The Box off the Downtown Mall offers a nice short sandwich menu focused on a banh mi motif. On each slider-style sandwich, daikon, carrots, cucumber, jalapeños, cilantro, and mayo garnish your choice of meat. Unfortunately, the first time I went to the Box, I almost didn’t stick around to try the food. The wet, dirty menu hanging behind plexiglass on the patio, a glimpse of the chef’s soiled whites when he briefly stepped out of the kitchen, and sub-par service nearly sent me for the door before I could put my order in. It’s a good thing I powered through. The pork belly version of the sandwich is legit. The belly does a nice job on its own of replacing roast pork and paté, giving you the chew of the muscle in the belly and a “pork mayonnaise” effect from the threads of fat.

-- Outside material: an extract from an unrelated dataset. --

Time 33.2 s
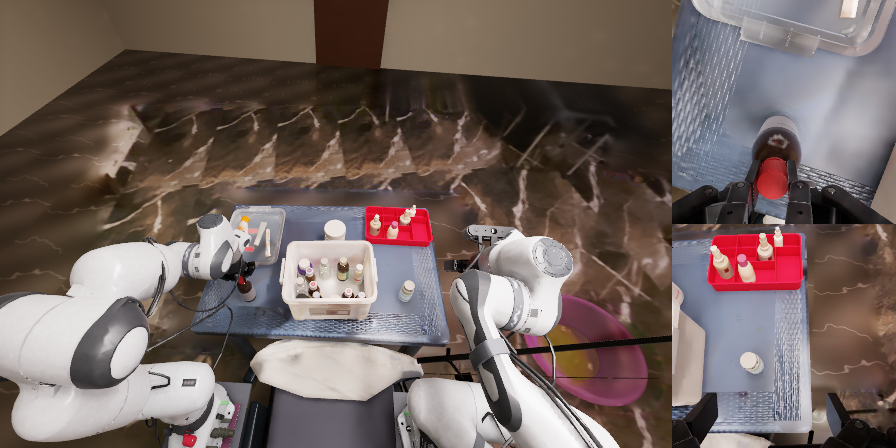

Still, Moto’s pork banh mi is by far the cream of the crop. At first glance, the bread looks softer than it should be, but it’s crunchy on the outside and pillowy on the inside. Tucked into the bread are refreshing pickled radish and carrots that contrast well with thinly sliced roast pork and earthy, rich paté. For me, the jalapeños give the sandwich just the right amount of spice, but I could see how some might find it too spicy. At any rate, the day I visited, there were a half dozen people in the restaurant, some of whom were speaking Asian languages, most of whom were crunching on banh mi rolls.

“I’d love to be able to tell you there was some magic behind the banh mi we serve and that we use locally sourced organic ingredients,” Nguyen said. “But the truth is it’s just regular commodity ingredients, which contribute to keeping the price at an affordable value.”

That means Duke’s mayo has stepped in for the house-made spread Nguyen was making when the sandwich first hit the menu, but the veggies are still pickled in house, and the chicken liver and pork paté is a homemade creation, as well. For two additional banh mi options, Nguyen marinates chicken and crafts a vegetarian paté.

“The appeal of the banh mi is the fact that it hits all the right notes in a familiar package,” Nguyen said. “You get sweet, savory, sour, spicy, and cool all in a portable vessel that isn’t so exotic as to be unapproachable.”

*An earlier version of this story said “a half-decade of French rule.” Vietnam was part of French Indochina, a colonial protectorate from 1887-1954.